Stopping the Burn - Can We Prevent Esophagitis with Midrange Dose Constraints?

By Dawn Owen, MD, PhD, Mayo Clinic Rochester

Presenting author:
Nathanial Miller, MD,
VCU Health
Presenting author:
Alexander Sasse, MS4, Yale University School of Medicine

Esophagitis is a common side effect of radiotherapy, particularly in the setting of concurrent systemic therapy or in the treatment of ultra-central lesions. Constraints for the esophagus in the conventionally fractionated setting have not changed in the last 10 years since QUANTEC was published and the constraints for hypofractionated radiation remain unclear. Esophagitis markedly affects the quality of life of patients during and in the period immediately after radiotherapy.

Two studies from Virginia Commonwealth University (VCU) and Yale University highlight this issue and try to provide some guidelines for midrange doses for lung radiotherapy and esophageal dose. Both are featured in the oral abstract sessions presented at the 2023 Multidisciplinary Thoracic Cancers Symposium given ongoing interest in mitigating this common acute side effect.

In the study from Nathaniel Miller et al. (VCU), 72 patients with primary lung cancer treated with definitive intent (defined as 45-66 Gy in 1.5 Gy BID to 3 Gy fractions daily) with IMRT were included. Most patients received concurrent systemic therapy (65%). The incidence of grade 2+ esophagitis was significantly related to the esophageal length treated to greater than 30 Gy, the percentage of esophagus receiving > 30 Gy, full circumferential esophageal radiation to the full prescribed dose, concurrent chemotherapy, and young age.
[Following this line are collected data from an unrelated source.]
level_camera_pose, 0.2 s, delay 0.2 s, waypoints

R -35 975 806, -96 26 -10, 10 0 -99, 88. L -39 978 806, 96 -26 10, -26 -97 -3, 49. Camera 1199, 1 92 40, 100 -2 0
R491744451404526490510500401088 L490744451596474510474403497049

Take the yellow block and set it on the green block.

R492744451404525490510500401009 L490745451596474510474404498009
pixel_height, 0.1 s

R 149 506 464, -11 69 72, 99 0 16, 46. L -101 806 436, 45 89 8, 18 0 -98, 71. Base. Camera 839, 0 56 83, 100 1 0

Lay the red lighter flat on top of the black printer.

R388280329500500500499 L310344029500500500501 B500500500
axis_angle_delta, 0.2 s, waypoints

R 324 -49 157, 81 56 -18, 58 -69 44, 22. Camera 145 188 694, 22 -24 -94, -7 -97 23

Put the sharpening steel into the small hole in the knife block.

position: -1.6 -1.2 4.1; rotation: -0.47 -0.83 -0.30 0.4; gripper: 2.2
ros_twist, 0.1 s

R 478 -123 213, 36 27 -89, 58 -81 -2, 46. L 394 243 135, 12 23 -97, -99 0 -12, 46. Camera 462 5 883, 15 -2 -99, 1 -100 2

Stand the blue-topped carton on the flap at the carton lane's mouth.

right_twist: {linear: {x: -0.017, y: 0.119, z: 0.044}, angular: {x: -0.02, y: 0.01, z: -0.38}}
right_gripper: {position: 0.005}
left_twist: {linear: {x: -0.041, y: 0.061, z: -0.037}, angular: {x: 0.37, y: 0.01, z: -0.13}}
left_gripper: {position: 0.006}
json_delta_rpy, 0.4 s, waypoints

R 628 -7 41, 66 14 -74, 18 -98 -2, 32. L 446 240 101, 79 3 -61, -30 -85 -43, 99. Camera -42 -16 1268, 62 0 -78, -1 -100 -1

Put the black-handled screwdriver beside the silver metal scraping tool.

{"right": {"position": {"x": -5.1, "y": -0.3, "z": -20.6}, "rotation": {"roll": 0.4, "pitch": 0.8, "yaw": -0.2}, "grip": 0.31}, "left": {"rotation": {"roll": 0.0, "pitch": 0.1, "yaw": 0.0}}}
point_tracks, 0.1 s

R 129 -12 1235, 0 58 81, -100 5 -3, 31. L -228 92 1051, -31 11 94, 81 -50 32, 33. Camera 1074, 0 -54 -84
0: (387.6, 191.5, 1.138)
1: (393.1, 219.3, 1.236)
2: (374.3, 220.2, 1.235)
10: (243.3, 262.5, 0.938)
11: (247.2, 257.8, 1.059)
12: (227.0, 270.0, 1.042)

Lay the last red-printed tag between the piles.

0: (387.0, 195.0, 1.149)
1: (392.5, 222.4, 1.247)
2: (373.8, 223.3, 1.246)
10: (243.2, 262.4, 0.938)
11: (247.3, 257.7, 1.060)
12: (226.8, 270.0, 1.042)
The authors noted that midrange esophageal dose constraints may be useful.

The complementary study by Alexander Sasse, MS4, et al. from Yale examined the question of esophagitis in patients treated with hypofractionated lung radiotherapy treated with 60 Gy/15 fx or 70 Gy/18 fx (the latter was explored in a prior trial). The study included 107 patients although only 27% of patients had tumors within 2 cm of the esophagus. The incidence of grade 2+ esophagitis was 12.1% with no difference between the 70 Gy and 60 Gy patients. The authors reported that a Dmean <17.5 GY and Dmax < 54 Gy reduced the risk of grade 2+ esophagitis below 20%.

Currently, hypofractionated radiation and SBRT esophageal constraints have more of an emphasis on maximum dose while conventionally fractionated radiation correlates esophagitis most with mean esophageal dose. These two studies provide some insight into “medium” dose constraints that may be helpful for predicting and managing esophagitis. The VCU study has a very heterogeneous population treated with both NSCLC and SCLC regimens but illustrates that the longer the stretch of esophagus radiated, the greater the risk of esophagitis. The Yale study is interesting in that it is a much more homogeneous population, all treated with only two hypofractionated regimens, and their observations of a Dmean and Dmax for a 15 fraction prescription may guide esophageal constraints for the treatment of ultra-central lung lesions.